I think hallucinations are the weaknesses of man's architectural choices. Some might be built into the pretraining data. We wont know until the artificial, neural networks achieve parity in features I mentioned to God's neural network. The remaining differences in performance might be pretraining or other missing features.

rsynnott · 56d ago

> Our brain does it better. That tells you AI models could do it better.

... I mean, this is likely strictly true, if you define 'AI model' to mean 'any conceivable AI model'. If you're talking about LLMs, though, it's not a reasonable conclusion; LLMs do not work at all like a human brain. LLM 'hallucinations' are nothing like human hallucinations, and the term is really very unhelpful.

nickpsecurity · 56d ago

Have you seen what a human subsystem, like the visual context, does when it operates without a memory and without what mitigates hallucinations? If not, how could you make the claim that they don't similarly make false predictions? Or have preventable error in internal models?

You're right that they don't work like the brain, though.

etaioinshrdlu · 56d ago

The creators are definitely trying to make them tell the truth. They optimize for benchmarks where truthful answering gets a higher score. All the big LLM vendors now have APIs that can ground their answers in search results.

Just because it's a hard unsolved problem, I don't understand the impulse to assert the AI industry is on a war with truth!

roskelld · 56d ago

I had an interesting one yesterday where I was building out some code on the Unreal engine and I gave o4-mini-high links to the documentation, a class header, and a blog with an example project.

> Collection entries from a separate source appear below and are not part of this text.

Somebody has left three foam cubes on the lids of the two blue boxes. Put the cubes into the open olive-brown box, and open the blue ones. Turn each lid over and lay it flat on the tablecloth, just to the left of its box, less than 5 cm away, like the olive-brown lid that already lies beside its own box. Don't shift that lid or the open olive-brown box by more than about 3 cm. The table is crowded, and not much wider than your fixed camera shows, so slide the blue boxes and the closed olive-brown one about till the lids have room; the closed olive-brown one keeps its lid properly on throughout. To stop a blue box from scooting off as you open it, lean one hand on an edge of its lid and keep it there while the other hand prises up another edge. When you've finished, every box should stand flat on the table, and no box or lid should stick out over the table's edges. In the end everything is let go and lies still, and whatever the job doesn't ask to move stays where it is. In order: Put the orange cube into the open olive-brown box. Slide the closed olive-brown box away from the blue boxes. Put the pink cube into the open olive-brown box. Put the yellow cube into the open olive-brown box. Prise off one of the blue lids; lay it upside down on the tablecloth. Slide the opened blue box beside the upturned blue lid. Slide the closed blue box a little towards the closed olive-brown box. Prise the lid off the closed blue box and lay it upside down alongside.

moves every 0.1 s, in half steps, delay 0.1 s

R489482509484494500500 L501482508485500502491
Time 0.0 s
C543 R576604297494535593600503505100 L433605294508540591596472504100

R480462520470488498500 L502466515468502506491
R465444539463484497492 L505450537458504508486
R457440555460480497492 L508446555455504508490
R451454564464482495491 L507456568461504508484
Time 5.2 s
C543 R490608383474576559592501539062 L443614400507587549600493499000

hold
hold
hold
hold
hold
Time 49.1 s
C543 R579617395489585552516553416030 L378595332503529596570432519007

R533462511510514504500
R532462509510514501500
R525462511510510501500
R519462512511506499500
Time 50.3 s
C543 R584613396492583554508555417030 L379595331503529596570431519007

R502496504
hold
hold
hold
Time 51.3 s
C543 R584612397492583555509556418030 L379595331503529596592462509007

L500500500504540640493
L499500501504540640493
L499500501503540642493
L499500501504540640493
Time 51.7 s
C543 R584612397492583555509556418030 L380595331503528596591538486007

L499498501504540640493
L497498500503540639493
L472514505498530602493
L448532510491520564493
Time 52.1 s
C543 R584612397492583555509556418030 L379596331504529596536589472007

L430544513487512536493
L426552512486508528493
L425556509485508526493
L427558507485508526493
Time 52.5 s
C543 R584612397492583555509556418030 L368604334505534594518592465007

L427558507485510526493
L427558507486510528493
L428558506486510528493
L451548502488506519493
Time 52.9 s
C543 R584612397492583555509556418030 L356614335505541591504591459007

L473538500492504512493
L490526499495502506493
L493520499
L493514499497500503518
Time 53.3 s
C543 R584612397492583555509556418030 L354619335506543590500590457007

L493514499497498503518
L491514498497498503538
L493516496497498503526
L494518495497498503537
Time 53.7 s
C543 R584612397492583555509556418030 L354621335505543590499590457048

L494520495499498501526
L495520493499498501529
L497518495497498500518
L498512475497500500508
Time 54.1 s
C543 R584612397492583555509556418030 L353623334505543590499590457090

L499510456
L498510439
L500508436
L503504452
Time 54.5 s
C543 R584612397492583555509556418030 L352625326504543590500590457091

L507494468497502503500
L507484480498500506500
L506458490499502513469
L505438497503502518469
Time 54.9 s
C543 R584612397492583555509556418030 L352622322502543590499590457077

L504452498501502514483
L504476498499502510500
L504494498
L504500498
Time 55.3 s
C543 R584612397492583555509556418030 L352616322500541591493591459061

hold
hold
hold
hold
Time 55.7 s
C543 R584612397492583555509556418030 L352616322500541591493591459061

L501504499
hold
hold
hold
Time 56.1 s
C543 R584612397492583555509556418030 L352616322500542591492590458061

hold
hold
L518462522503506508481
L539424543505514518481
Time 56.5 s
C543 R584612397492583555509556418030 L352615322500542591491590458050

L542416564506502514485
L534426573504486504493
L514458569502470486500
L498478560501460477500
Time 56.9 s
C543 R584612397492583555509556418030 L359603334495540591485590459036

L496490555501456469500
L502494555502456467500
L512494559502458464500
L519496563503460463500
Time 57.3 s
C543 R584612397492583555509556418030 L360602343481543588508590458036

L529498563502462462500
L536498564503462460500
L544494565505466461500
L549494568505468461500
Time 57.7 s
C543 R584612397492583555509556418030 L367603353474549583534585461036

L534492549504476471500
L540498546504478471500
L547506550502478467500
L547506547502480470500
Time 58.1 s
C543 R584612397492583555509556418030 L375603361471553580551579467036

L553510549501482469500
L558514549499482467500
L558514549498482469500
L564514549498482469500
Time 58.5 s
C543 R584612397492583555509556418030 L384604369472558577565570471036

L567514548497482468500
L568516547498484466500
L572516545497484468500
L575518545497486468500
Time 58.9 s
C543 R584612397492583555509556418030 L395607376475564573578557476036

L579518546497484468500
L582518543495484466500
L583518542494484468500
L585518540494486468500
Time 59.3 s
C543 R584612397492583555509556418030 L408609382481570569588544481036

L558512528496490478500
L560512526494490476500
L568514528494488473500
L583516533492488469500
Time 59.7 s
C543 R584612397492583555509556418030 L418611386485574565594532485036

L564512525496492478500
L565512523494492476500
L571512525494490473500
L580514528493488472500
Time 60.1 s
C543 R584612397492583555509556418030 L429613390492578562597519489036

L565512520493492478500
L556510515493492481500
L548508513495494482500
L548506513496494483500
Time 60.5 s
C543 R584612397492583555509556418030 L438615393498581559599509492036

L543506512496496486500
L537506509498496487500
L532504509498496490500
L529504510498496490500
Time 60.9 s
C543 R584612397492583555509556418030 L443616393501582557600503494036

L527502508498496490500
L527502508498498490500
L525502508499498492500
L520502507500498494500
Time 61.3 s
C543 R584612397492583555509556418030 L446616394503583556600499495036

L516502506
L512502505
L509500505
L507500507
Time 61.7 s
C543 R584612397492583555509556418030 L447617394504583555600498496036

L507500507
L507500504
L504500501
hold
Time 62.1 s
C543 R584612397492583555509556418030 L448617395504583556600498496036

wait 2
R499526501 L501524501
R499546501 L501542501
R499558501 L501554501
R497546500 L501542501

I asked it to create some boilerplate and it presented me with a class function that I knew did not exist; though like many hallucinations it would have been very beneficial if it did.

So, instead of just pointing out that it didn't exist and getting the usual "Oh you're right, that function does not exist so use this function instead", I asked it why it gave me that function given that it has access to the header and an example project. It doubled down and stated that the function was in the header and the example project, even presenting a code sample it claimed was from the example project with the fake function.

It felt like a step up from the confidently incorrect state I'd seen before to a level where if it weren't for the fact that I'm knowledgeable enough about the class in question (or my ability to be able to check) then I'd possibly start questioning myself.